【特集】ようやく晴れた”えん罪” 39年前の福井女子中学生殺人事件 再審法改正へ、闘いを続ける前川彰司さん プレイバック2025②再審無罪が確定

この1年の出来事やニュースを振り返るシリーズ「プレイバック2025」。2回目は39年前の殺人事件を巡って、再審無罪が確定した前川彰司さんにスポットを当てます。

えん罪を訴える人を支援し再審法改正を訴える前川さん。裁判が終わった今も闘い続けています。
■リポート
「前川さん無罪です。前川さん無罪と書かれています」

30年余りにわたって人殺しの烙印を押された男性。えん罪が晴れた瞬間でした。

今から39年前の福井女子中学生殺人事件。事件発生から1年後、当時21歳の前川彰司さんが殺人容疑で逮捕されました。
決め手となったのが、前川さんが当時出入りしていた暴力団の元組員Aの「血の付いた前川さんを見た」という証言でした。

■前川彰司さん
「事件の日は自宅で家族と食事をしていた」
「僕はやっていません。女の子の顔も知りません」「Aの作り話だ」

前川さんは一貫して無実を訴えました。
■弁護団の旗だし
「無罪、無罪、無罪」

一審では無罪判決。しかし、控訴審では懲役7年の逆転有罪判決が言い渡され、服役します。
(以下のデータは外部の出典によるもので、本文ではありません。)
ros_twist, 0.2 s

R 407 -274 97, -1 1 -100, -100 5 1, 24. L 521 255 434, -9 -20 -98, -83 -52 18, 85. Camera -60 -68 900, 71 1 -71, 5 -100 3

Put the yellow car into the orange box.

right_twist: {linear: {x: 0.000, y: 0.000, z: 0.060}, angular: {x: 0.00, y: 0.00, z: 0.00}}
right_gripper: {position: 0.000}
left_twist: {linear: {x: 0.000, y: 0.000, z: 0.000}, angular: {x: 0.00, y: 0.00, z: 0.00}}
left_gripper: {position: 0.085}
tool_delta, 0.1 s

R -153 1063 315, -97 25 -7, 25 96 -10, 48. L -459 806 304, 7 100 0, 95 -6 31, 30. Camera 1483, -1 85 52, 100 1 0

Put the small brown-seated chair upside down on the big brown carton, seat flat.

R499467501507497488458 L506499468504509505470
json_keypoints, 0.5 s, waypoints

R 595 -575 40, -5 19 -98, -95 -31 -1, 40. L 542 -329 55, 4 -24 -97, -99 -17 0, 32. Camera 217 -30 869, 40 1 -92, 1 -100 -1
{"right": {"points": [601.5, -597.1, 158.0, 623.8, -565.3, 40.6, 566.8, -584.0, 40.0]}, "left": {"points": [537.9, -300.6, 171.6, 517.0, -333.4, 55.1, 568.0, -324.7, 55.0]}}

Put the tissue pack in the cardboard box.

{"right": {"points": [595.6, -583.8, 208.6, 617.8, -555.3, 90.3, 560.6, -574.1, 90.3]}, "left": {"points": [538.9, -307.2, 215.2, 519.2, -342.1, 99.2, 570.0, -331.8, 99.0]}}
1度目の再審請求は検察の異議申し立てで、再審開始決定が取り消しに。
2度目の再審請求では「検察側がまだ重要な証拠を隠している可能性がある」として、再度 証拠の一覧表などの開示を求めました。

■リポート
「再審開始と書かれています。2度目の請求で司法が再び、再審開始の決定をしました」
名古屋高裁金沢支部は2度目の再審開始を決定。今回は「開かずの扉」と言われる再審が認められました。

そして…。
■名古屋高裁金沢支部 増田啓祐裁判長
「主文。本件控訴を棄却する」
「関係者供述はいずれも信用できない」
「検察・警察の不正、不当な活動ないし、その具体的な疑いは単に検察・警察に対する信用を失わせるのみならず、刑事司法全体に対する信頼を揺るがせかねない深刻なもの」

事件から39年。再審無罪が言い渡された前川さんは、還暦を迎えようとしていました。